Enfim, a atuação do Oficial de registro se revelou acertada, legítima, uma vez considerada a amplitude da qualificação registral, “juízo prudencial, positivo ou negativo, da potência de um título em ordem a sua inscrição predial, importando no império de seu registro ou de sua irregistração.” [4]
A qualificação registral, iluminada pelo princípio da legalidade, não se restringe aos aspectos extrínsecos; abarca os intrínsecos, o conteúdo do título. A integralidade é um de seus traços. A propósito, lembro o acurado escólio do Desembargador Ricardo Dip:
No Brasil, a qualificação registral dos títulos exibidos diz respeito não apenas a seu aspecto exterior (título em sentido formal), mas igualmente à causa de aquisição ou de oneração (título em sentido material)…
Tampouco se restringe o juízo qualificador ao título ordinário (ou principal), estendendo-se aos acessórios (ou complementares)…, nem se limita, sob o color da origem pública dos títulos, a apreciar os instrumentos privados.[5]

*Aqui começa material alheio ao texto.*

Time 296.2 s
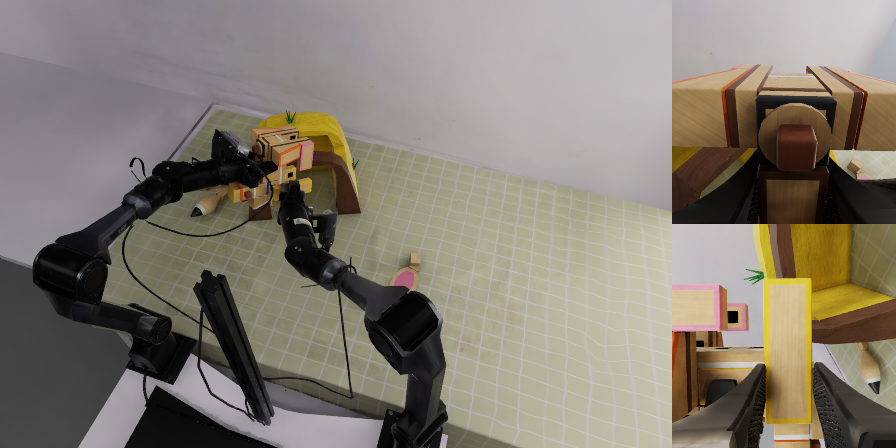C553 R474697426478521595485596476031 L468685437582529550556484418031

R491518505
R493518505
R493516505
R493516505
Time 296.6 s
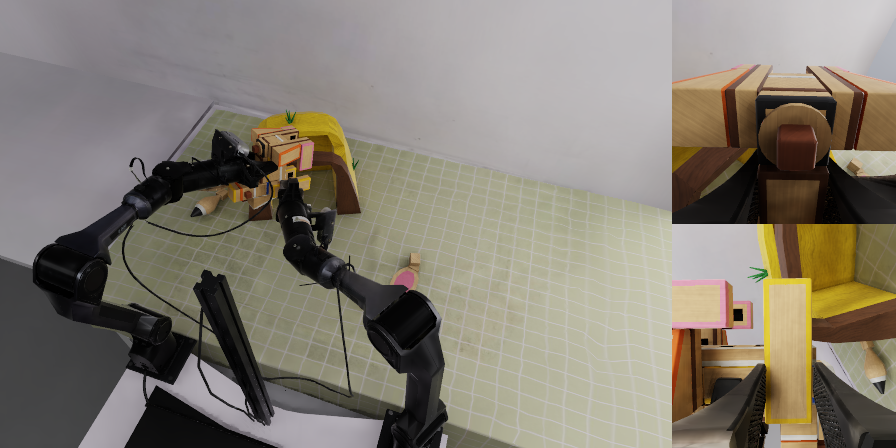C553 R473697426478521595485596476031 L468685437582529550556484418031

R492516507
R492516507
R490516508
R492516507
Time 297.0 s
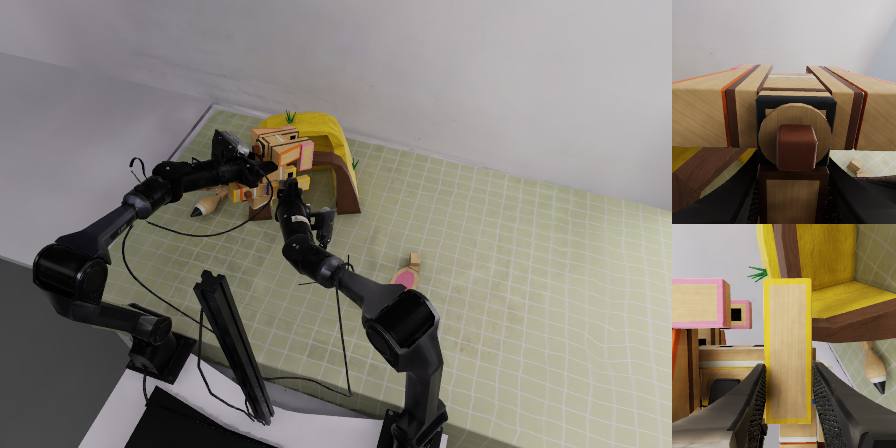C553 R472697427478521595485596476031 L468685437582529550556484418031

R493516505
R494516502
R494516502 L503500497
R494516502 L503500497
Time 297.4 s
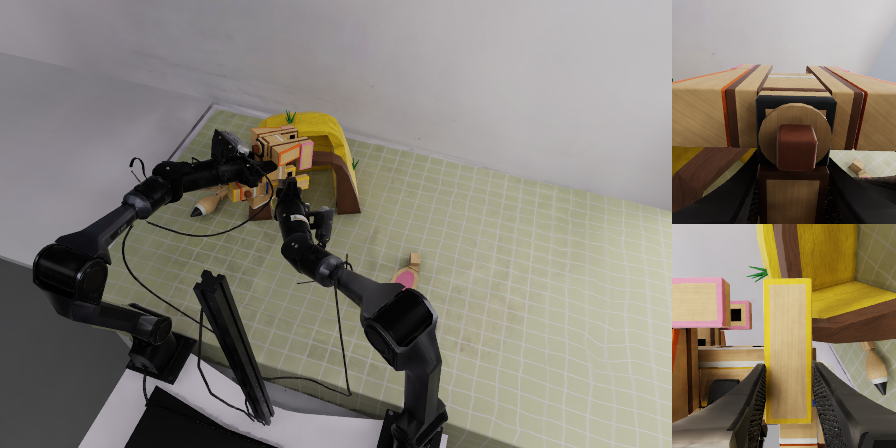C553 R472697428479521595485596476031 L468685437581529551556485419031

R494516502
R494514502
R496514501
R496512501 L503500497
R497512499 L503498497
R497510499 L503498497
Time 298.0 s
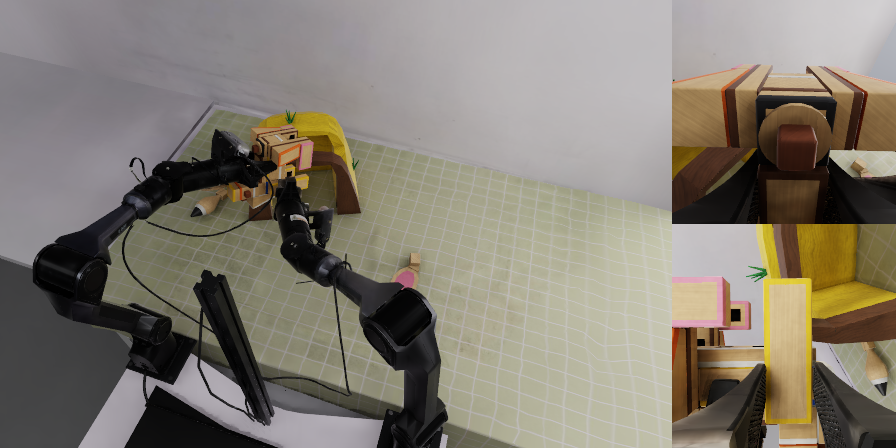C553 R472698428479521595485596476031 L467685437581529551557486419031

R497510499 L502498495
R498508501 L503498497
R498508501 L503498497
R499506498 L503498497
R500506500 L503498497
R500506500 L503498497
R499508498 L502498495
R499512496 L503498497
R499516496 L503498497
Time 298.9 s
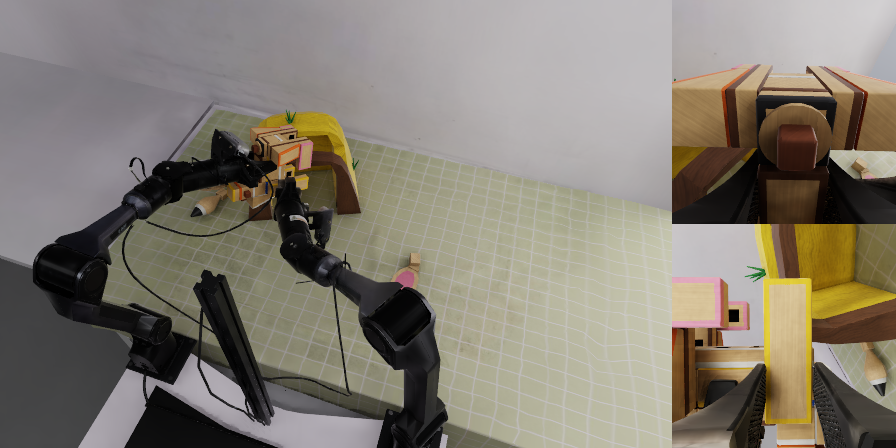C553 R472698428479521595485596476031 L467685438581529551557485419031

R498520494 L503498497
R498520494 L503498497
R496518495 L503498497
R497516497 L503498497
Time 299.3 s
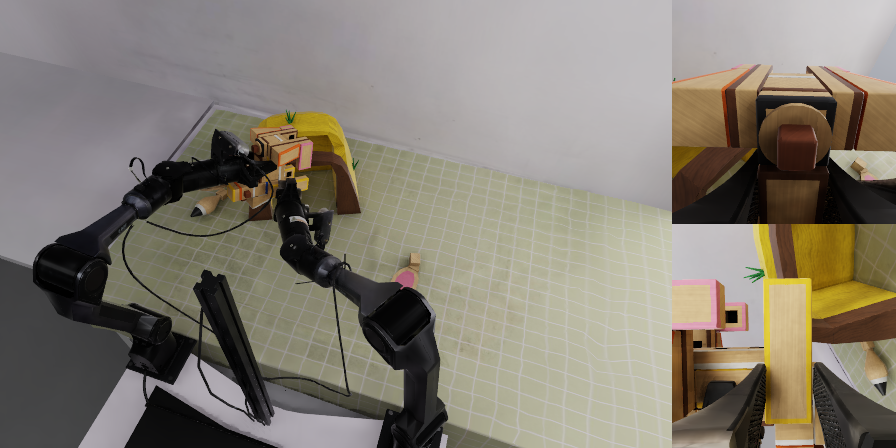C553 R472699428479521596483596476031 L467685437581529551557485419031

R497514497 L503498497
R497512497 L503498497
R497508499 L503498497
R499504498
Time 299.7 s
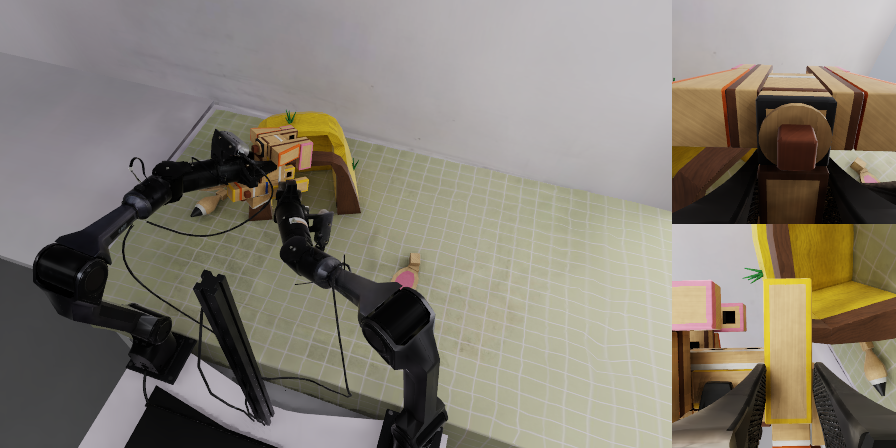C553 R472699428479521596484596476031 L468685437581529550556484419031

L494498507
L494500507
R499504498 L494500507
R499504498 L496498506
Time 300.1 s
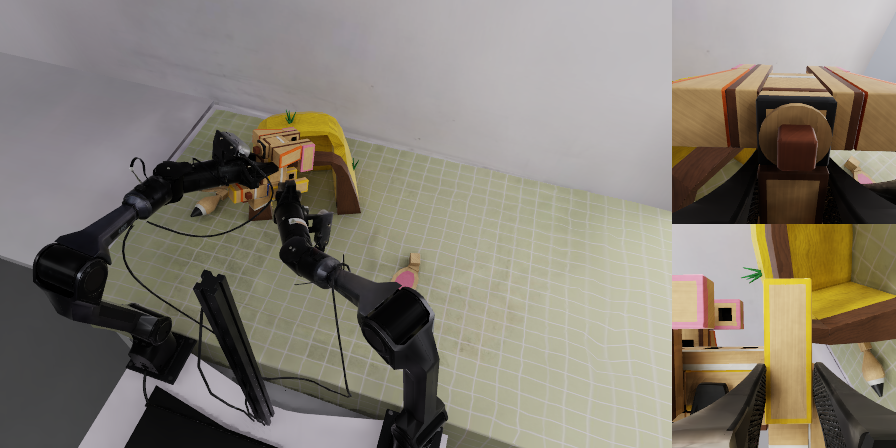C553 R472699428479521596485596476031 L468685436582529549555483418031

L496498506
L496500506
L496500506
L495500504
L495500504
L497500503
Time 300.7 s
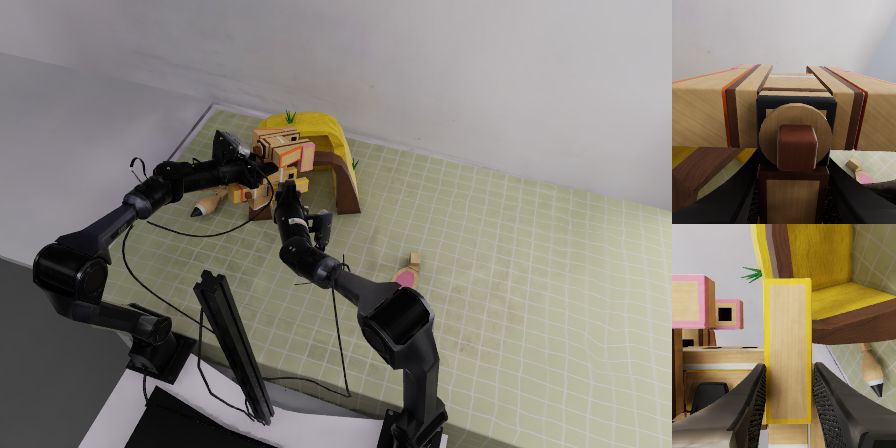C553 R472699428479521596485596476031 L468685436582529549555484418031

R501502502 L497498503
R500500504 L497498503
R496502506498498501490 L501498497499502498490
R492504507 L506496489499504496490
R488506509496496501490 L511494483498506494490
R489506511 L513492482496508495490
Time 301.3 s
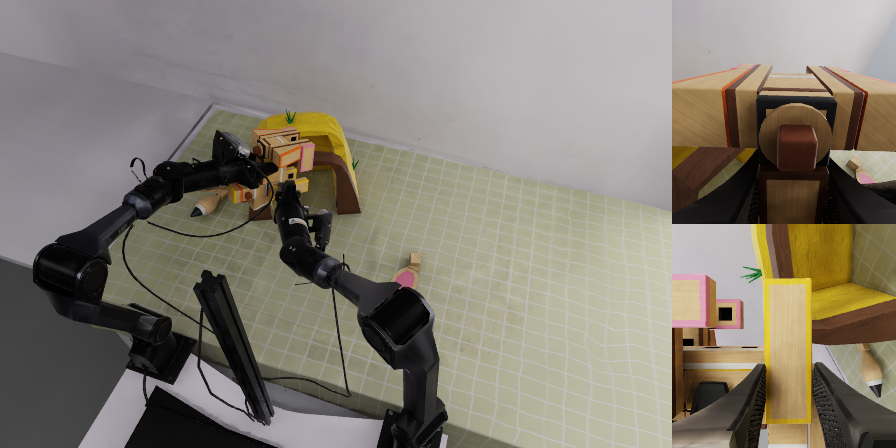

Pelo exposto, nego provimento à apelação.
JOSÉ RENATO NALINI
Corregedor Geral da Justiça e Relator
Notas:
[1] Apelação Cível n.° 23.623-0/1, relator Desembargador Antônio Carlos Alves Braga, julgada em 20.02.1995; Apelação Cível n.° 76.030-0/8, relator Desembargador Luís de Macedo, julgada em 08.03.2001; e Apelação Cível n.° 990.10.261.081-0, relator Desembargador Munhoz Soares, julgada em 14.09.2010.
[2] Neste sentido, assinalo: Apelação Cível n.°39.487-0/1, relator Corregedor Geral da Justiça Márcio Martins Bonilha, julgada em 31.07.1997; e Apelação Cível n° 404-6/6, relator Corregedor Geral da Justiça José Mário Antônio Cardinale, julgada em 08.09.2005.
[3] O Conselho Superior da Magistratura, ao julgar, em 10 de maio de 2012, a Apelação Cível n.° 0007969-54.2010.8.26.0604, da qual fui relator, reviu a sua posição sobre a natureza jurídica da aquisição de imóvel mediante arrematação judicial. Ao afirmar a inexistência de relação jurídica entre o adquirente e o anterior titular do direito real, a irrelevância da ausência de nexo causal entre o passado e a situação jurídica atual e a inocorrência de transmissão voluntária do direito de propriedade, admitiu que a arrematação é modo originário de aquisição do direito real de propriedade. Ou seja, com a arrematação, a propriedade adquirida se liberta dos vínculos anteriores, dos títulos dominiais pretéritos – dos quais não deriva e com os quais não mantém ligação –, tornando prescindível a observação do princípio da continuidade: assim, inclusive, entendeu o Conselho Superior da Magistratura, em 20 de seternbro de 2012, na Apelação Cível n° 0018138-36.2011.8.26.0032, sob minha relatoria.
[4] Ricardo Henry Marques Dip. Sobre a qualificação no registro de imóveis. In: Revista de Direito Imobiliário. n. 29, p. 33-72, janeiro-junho 1992. p. 40.